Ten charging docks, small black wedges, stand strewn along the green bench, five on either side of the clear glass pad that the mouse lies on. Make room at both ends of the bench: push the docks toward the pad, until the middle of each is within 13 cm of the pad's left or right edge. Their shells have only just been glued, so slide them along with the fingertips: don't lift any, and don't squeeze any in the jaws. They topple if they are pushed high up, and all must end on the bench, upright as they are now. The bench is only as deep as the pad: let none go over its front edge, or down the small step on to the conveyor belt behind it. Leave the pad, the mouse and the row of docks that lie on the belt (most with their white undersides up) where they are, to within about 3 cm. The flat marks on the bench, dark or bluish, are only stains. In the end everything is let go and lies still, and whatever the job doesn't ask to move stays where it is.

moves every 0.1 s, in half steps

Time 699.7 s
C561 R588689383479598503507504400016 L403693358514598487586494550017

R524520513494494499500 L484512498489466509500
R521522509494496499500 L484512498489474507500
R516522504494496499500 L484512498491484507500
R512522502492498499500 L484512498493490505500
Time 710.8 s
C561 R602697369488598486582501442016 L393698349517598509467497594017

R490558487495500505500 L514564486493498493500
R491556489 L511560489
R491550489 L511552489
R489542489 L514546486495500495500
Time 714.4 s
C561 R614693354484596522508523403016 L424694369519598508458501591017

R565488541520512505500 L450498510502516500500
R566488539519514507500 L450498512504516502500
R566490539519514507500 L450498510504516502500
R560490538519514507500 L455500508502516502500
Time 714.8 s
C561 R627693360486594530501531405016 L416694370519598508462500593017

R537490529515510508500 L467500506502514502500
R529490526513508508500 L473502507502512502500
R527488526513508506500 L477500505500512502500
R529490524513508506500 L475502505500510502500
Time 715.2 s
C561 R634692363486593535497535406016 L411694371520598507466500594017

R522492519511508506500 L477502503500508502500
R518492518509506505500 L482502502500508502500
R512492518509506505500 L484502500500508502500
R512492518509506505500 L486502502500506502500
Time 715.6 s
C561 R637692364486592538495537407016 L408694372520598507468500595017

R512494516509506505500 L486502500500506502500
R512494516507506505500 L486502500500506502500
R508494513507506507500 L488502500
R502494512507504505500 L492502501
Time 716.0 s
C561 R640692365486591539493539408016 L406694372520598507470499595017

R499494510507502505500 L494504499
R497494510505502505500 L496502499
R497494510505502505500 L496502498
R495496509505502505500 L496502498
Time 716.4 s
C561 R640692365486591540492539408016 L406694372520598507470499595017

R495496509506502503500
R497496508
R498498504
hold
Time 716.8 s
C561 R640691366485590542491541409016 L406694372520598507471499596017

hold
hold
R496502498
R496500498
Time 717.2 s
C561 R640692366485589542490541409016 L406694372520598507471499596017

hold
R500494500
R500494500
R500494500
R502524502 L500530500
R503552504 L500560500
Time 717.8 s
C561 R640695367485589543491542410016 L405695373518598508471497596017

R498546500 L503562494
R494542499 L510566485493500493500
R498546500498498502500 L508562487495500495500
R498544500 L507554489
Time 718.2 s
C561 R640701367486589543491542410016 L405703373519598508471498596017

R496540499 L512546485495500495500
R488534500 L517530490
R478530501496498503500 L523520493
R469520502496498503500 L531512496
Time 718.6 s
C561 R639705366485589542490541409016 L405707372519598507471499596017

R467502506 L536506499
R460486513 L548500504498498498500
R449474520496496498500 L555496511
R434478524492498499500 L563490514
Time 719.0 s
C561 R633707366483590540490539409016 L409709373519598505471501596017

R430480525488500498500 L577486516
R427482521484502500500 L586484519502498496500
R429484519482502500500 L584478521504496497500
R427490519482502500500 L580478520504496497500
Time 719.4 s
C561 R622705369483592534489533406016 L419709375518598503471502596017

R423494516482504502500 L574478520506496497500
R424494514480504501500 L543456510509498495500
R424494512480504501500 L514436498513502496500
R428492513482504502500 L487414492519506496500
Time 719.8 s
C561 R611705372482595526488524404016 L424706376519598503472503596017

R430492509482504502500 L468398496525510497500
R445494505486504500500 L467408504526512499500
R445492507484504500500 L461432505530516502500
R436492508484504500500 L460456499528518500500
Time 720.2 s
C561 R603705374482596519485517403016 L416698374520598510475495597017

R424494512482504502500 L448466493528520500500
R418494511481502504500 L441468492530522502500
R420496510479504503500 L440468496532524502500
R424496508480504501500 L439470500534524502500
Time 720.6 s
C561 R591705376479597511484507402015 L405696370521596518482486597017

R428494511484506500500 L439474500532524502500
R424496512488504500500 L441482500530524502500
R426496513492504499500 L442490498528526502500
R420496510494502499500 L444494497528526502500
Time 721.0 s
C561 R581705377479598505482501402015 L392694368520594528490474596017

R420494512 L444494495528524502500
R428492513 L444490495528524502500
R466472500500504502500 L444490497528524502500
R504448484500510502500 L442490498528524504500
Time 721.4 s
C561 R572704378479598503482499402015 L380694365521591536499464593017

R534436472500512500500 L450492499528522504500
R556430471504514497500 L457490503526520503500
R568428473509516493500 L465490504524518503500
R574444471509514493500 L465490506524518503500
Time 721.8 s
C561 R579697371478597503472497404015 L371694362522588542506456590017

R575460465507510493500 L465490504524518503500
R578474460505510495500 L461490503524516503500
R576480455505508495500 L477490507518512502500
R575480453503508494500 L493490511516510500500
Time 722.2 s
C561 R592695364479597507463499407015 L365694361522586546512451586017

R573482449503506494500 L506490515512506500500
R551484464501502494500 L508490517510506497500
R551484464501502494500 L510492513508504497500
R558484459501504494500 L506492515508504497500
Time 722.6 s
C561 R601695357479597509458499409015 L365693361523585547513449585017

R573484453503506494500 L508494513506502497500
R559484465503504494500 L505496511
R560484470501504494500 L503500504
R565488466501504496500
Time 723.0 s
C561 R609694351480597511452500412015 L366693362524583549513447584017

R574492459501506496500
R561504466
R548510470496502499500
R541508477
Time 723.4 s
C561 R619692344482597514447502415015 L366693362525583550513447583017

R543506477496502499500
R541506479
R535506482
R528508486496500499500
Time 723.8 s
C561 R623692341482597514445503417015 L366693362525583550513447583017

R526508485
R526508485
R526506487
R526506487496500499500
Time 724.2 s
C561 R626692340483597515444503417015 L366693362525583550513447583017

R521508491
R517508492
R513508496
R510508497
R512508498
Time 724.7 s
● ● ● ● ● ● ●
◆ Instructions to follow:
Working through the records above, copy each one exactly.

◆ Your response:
Ten charging docks, small black wedges, stand strewn along the green bench, five on either side of the clear glass pad that the mouse lies on. Make room at both ends of the bench: push the docks toward the pad, until the middle of each is within 13 cm of the pad's left or right edge. Their shells have only just been glued, so slide them along with the fingertips: don't lift any, and don't squeeze any in the jaws. They topple if they are pushed high up, and all must end on the bench, upright as they are now. The bench is only as deep as the pad: let none go over its front edge, or down the small step on to the conveyor belt behind it. Leave the pad, the mouse and the row of docks that lie on the belt (most with their white undersides up) where they are, to within about 3 cm. The flat marks on the bench, dark or bluish, are only stains. In the end everything is let go and lies still, and whatever the job doesn't ask to move stays where it is.

moves every 0.1 s, in half steps

Time 699.7 s
C561 R588689383479598503507504400016 L403693358514598487586494550017

R524520513494494499500 L484512498489466509500
R521522509494496499500 L484512498489474507500
R516522504494496499500 L484512498491484507500
R512522502492498499500 L484512498493490505500
Time 710.8 s
C561 R602697369488598486582501442016 L393698349517598509467497594017

R490558487495500505500 L514564486493498493500
R491556489 L511560489
R491550489 L511552489
R489542489 L514546486495500495500
Time 714.4 s
C561 R614693354484596522508523403016 L424694369519598508458501591017

R565488541520512505500 L450498510502516500500
R566488539519514507500 L450498512504516502500
R566490539519514507500 L450498510504516502500
R560490538519514507500 L455500508502516502500
Time 714.8 s
C561 R627693360486594530501531405016 L416694370519598508462500593017

R537490529515510508500 L467500506502514502500
R529490526513508508500 L473502507502512502500
R527488526513508506500 L477500505500512502500
R529490524513508506500 L475502505500510502500
Time 715.2 s
C561 R634692363486593535497535406016 L411694371520598507466500594017

R522492519511508506500 L477502503500508502500
R518492518509506505500 L482502502500508502500
R512492518509506505500 L484502500500508502500
R512492518509506505500 L486502502500506502500
Time 715.6 s
C561 R637692364486592538495537407016 L408694372520598507468500595017

R512494516509506505500 L486502500500506502500
R512494516507506505500 L486502500500506502500
R508494513507506507500 L488502500
R502494512507504505500 L492502501
Time 716.0 s
C561 R640692365486591539493539408016 L406694372520598507470499595017

R499494510507502505500 L494504499
R497494510505502505500 L496502499
R497494510505502505500 L496502498
R495496509505502505500 L496502498
Time 716.4 s
C561 R640692365486591540492539408016 L406694372520598507470499595017

R495496509506502503500
R497496508
R498498504
hold
Time 716.8 s
C561 R640691366485590542491541409016 L406694372520598507471499596017

hold
hold
R496502498
R496500498
Time 717.2 s
C561 R640692366485589542490541409016 L406694372520598507471499596017

hold
R500494500
R500494500
R500494500
R502524502 L500530500
R503552504 L500560500
Time 717.8 s
C561 R640695367485589543491542410016 L405695373518598508471497596017

R498546500 L503562494
R494542499 L510566485493500493500
R498546500498498502500 L508562487495500495500
R498544500 L507554489
Time 718.2 s
C561 R640701367486589543491542410016 L405703373519598508471498596017

R496540499 L512546485495500495500
R488534500 L517530490
R478530501496498503500 L523520493
R469520502496498503500 L531512496
Time 718.6 s
C561 R639705366485589542490541409016 L405707372519598507471499596017

R467502506 L536506499
R460486513 L548500504498498498500
R449474520496496498500 L555496511
R434478524492498499500 L563490514
Time 719.0 s
C561 R633707366483590540490539409016 L409709373519598505471501596017

R430480525488500498500 L577486516
R427482521484502500500 L586484519502498496500
R429484519482502500500 L584478521504496497500
R427490519482502500500 L580478520504496497500
Time 719.4 s
C561 R622705369483592534489533406016 L419709375518598503471502596017

R423494516482504502500 L574478520506496497500
R424494514480504501500 L543456510509498495500
R424494512480504501500 L514436498513502496500
R428492513482504502500 L487414492519506496500
Time 719.8 s
C561 R611705372482595526488524404016 L424706376519598503472503596017

R430492509482504502500 L468398496525510497500
R445494505486504500500 L467408504526512499500
R445492507484504500500 L461432505530516502500
R436492508484504500500 L460456499528518500500
Time 720.2 s
C561 R603705374482596519485517403016 L416698374520598510475495597017

R424494512482504502500 L448466493528520500500
R418494511481502504500 L441468492530522502500
R420496510479504503500 L440468496532524502500
R424496508480504501500 L439470500534524502500
Time 720.6 s
C561 R591705376479597511484507402015 L405696370521596518482486597017

R428494511484506500500 L439474500532524502500
R424496512488504500500 L441482500530524502500
R426496513492504499500 L442490498528526502500
R420496510494502499500 L444494497528526502500
Time 721.0 s
C561 R581705377479598505482501402015 L392694368520594528490474596017

R420494512 L444494495528524502500
R428492513 L444490495528524502500
R466472500500504502500 L444490497528524502500
R504448484500510502500 L442490498528524504500
Time 721.4 s
C561 R572704378479598503482499402015 L380694365521591536499464593017

R534436472500512500500 L450492499528522504500
R556430471504514497500 L457490503526520503500
R568428473509516493500 L465490504524518503500
R574444471509514493500 L465490506524518503500
Time 721.8 s
C561 R579697371478597503472497404015 L371694362522588542506456590017

R575460465507510493500 L465490504524518503500
R578474460505510495500 L461490503524516503500
R576480455505508495500 L477490507518512502500
R575480453503508494500 L493490511516510500500
Time 722.2 s
C561 R592695364479597507463499407015 L365694361522586546512451586017

R573482449503506494500 L506490515512506500500
R551484464501502494500 L508490517510506497500
R551484464501502494500 L510492513508504497500
R558484459501504494500 L506492515508504497500
Time 722.6 s
C561 R601695357479597509458499409015 L365693361523585547513449585017

R573484453503506494500 L508494513506502497500
R559484465503504494500 L505496511
R560484470501504494500 L503500504
R565488466501504496500
Time 723.0 s
C561 R609694351480597511452500412015 L366693362524583549513447584017

R574492459501506496500
R561504466
R548510470496502499500
R541508477
Time 723.4 s
C561 R619692344482597514447502415015 L366693362525583550513447583017

R543506477496502499500
R541506479
R535506482
R528508486496500499500
Time 723.8 s
C561 R623692341482597514445503417015 L366693362525583550513447583017

R526508485
R526508485
R526506487
R526506487496500499500
Time 724.2 s
C561 R626692340483597515444503417015 L366693362525583550513447583017

R521508491
R517508492
R513508496
R510508497
R512508498
Time 724.7 s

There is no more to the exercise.